After class I also thought about how we understand our interactions with some animals (where the “theory of mind” issue is often invoked to deny animal agency). Dogs, for example, can certainly initiate and perform actions. They do things for us that are beyond our solo capabilities (herding sheep, finding a lost child).  And mine have never confused Alan with Ellen or not known who “mom” was. They continue to learn over the course of their lifetime, without a software upgrade. They are also unique individuals, a claim that can be made about cellos (and flutes) as well.  All flutes might have the same components, but each has its own feel and sound. Musicians make music with their instruments.  Through breath and/or touch they animate the flute to create something exquisite and unique. The performer might initiate the breath or the touch, but it is the synergy between the breath, the fingers, and the flute that creates the sound we recognize as music.

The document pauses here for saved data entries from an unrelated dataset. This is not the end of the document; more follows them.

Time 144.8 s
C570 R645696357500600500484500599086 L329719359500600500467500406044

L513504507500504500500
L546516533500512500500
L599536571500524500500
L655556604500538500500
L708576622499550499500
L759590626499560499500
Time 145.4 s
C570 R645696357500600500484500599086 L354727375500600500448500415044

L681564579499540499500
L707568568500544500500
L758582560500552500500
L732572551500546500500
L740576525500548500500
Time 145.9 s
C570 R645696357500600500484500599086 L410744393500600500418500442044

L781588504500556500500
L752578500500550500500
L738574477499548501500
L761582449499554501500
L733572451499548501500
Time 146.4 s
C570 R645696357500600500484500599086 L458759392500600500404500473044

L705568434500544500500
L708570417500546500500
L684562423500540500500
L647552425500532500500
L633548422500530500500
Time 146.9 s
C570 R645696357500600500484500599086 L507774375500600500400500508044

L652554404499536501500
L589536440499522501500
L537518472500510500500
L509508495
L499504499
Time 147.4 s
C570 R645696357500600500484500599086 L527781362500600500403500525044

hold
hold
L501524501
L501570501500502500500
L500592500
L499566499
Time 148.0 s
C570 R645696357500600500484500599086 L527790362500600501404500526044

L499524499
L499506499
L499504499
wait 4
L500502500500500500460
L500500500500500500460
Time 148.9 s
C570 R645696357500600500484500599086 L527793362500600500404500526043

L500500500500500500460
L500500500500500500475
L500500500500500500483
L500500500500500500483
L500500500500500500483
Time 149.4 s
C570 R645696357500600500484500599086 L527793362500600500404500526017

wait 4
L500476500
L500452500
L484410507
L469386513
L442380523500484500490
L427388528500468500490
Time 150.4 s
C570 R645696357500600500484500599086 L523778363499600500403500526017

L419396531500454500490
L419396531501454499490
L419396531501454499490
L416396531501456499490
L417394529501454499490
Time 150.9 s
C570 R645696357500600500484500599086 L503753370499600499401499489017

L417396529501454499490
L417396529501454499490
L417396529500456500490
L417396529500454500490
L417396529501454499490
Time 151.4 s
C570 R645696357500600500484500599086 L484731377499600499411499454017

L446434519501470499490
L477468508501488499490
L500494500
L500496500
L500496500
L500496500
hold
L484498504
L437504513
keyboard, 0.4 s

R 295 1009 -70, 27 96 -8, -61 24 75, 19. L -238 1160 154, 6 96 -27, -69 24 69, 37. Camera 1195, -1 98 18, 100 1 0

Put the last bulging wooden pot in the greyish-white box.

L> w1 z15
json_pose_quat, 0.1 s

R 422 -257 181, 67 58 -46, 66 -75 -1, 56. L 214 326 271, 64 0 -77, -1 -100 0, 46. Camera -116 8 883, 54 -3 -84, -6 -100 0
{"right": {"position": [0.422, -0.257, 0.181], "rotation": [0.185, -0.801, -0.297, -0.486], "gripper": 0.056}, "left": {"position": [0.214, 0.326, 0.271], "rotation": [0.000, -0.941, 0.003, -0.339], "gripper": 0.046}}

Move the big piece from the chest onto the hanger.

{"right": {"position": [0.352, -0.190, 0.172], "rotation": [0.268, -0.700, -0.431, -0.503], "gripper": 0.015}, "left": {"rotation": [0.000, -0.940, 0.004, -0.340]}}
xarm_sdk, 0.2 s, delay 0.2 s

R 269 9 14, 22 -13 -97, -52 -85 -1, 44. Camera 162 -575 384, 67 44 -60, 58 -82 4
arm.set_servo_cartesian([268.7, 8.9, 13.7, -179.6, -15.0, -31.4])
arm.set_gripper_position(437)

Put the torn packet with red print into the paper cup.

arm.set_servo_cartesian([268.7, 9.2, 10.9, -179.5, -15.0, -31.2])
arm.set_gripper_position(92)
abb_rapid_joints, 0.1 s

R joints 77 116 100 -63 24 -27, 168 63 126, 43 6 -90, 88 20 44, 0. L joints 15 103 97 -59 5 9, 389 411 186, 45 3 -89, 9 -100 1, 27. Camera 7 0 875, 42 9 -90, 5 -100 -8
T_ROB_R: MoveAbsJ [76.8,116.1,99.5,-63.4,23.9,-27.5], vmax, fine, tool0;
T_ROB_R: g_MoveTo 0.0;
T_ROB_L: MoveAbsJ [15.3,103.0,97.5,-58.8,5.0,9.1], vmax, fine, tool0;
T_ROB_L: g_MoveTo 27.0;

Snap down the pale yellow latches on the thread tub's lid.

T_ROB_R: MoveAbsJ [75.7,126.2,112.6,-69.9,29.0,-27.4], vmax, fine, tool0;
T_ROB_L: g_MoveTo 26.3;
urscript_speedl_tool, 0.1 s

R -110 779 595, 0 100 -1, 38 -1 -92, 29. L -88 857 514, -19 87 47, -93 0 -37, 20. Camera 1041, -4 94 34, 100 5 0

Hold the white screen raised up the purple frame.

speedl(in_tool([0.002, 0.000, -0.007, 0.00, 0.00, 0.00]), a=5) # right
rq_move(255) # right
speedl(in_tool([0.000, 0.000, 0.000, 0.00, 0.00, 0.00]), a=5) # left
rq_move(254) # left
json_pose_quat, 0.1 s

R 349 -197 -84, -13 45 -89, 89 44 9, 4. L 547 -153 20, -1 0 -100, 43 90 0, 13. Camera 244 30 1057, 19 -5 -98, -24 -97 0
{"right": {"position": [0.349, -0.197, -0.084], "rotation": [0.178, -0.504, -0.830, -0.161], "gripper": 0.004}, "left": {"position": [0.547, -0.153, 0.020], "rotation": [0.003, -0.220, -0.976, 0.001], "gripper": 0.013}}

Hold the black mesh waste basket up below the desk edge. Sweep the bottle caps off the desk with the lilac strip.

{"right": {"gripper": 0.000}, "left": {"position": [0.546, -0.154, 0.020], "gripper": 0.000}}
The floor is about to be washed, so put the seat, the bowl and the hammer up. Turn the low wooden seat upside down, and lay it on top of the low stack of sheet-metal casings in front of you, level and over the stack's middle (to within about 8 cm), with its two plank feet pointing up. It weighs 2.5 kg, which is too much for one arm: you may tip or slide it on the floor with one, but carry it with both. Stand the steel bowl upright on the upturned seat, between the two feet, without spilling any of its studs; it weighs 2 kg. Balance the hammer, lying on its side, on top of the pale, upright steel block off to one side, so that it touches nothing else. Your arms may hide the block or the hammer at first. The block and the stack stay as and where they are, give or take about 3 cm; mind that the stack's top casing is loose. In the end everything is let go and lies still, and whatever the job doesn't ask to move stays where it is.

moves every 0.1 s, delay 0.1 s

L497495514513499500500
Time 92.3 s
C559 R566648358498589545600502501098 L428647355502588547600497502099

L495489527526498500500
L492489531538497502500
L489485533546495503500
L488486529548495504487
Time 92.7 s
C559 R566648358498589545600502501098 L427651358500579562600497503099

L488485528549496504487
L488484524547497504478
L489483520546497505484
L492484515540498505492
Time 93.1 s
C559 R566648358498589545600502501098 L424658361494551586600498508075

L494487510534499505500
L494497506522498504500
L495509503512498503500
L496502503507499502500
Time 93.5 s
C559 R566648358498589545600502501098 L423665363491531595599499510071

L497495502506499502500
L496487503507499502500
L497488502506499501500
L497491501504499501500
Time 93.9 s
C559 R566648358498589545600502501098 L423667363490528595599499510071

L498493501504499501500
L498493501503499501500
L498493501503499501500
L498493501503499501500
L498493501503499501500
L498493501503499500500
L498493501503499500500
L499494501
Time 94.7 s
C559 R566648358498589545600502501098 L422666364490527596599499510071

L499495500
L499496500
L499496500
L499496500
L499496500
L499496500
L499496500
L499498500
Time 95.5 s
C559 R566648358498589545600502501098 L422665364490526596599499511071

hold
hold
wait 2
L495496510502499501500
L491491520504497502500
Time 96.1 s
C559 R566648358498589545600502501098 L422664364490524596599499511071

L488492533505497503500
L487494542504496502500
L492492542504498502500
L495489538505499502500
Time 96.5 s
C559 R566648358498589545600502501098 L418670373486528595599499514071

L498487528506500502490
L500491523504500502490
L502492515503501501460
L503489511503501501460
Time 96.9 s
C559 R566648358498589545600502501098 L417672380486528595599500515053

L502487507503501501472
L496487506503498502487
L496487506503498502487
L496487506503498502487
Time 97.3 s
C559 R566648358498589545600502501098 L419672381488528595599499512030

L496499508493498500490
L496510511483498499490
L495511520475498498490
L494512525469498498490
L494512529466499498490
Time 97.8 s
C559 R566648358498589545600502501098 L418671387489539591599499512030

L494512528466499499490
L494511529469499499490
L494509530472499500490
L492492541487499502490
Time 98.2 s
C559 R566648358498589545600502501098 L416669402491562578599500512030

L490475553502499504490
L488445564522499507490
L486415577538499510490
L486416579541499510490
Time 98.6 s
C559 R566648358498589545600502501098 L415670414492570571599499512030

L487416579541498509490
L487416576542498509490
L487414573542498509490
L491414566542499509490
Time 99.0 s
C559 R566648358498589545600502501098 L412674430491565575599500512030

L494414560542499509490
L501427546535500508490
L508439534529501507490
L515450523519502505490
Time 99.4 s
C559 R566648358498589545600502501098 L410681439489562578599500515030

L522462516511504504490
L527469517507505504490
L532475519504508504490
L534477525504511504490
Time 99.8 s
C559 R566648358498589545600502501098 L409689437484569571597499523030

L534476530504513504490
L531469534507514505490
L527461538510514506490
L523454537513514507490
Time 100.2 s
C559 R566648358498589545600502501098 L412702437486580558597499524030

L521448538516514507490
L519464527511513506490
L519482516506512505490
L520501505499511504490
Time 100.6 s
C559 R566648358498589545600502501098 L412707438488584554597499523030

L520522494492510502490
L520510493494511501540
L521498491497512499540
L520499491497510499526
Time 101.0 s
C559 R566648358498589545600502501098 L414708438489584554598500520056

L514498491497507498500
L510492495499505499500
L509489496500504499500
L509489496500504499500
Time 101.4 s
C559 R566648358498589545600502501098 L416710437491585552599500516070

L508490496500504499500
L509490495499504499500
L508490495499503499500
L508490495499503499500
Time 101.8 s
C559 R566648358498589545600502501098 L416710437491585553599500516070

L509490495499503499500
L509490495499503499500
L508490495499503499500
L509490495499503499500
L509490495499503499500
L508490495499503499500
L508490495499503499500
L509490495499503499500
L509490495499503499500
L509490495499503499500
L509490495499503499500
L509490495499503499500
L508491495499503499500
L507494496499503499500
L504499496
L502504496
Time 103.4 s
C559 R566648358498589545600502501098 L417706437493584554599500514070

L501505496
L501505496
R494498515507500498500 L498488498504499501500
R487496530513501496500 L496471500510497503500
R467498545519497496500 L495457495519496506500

Of course instruments are technologies in some ways, as are some animals at least some of the time.

I feel like I should write something about human-computer interaction in terms of ANT (Actor Network Theory) but am going to end with Sim Ant as a reminder of the connections between cognition, play and agency – as well as the generational differential we’ve talked about before in terms of how we respond to emerging digital technologies.  Here’s Will Wright’s description of the development of Sim Ant and the game’s connections to animal culture:

“The next game I did was called SimAnt; it was actually based on the work of Edward O. Wilson, who is the premier myrmecologist in the world. He had just published this very large book called The Ants18 that won the Pulitzer Prize that year. Ants have always fascinated me because of their emergent behavior. Any single ant is really stupid, and you sit there and try to understand what makes it tick. If you put a bunch of these little stupid components together, you get a colony-level intelligence that’s remarkable, rivaling that of a dog or something. It’s really remarkable, and it’s like an intelligence that you can deconstruct. Ten- and fifteen-year-olds really got into SimAnt; it was really successful with that group. Most adults didn’t play it long enough to realize the depth of ant behavior and mistook it for a game about battling ants.”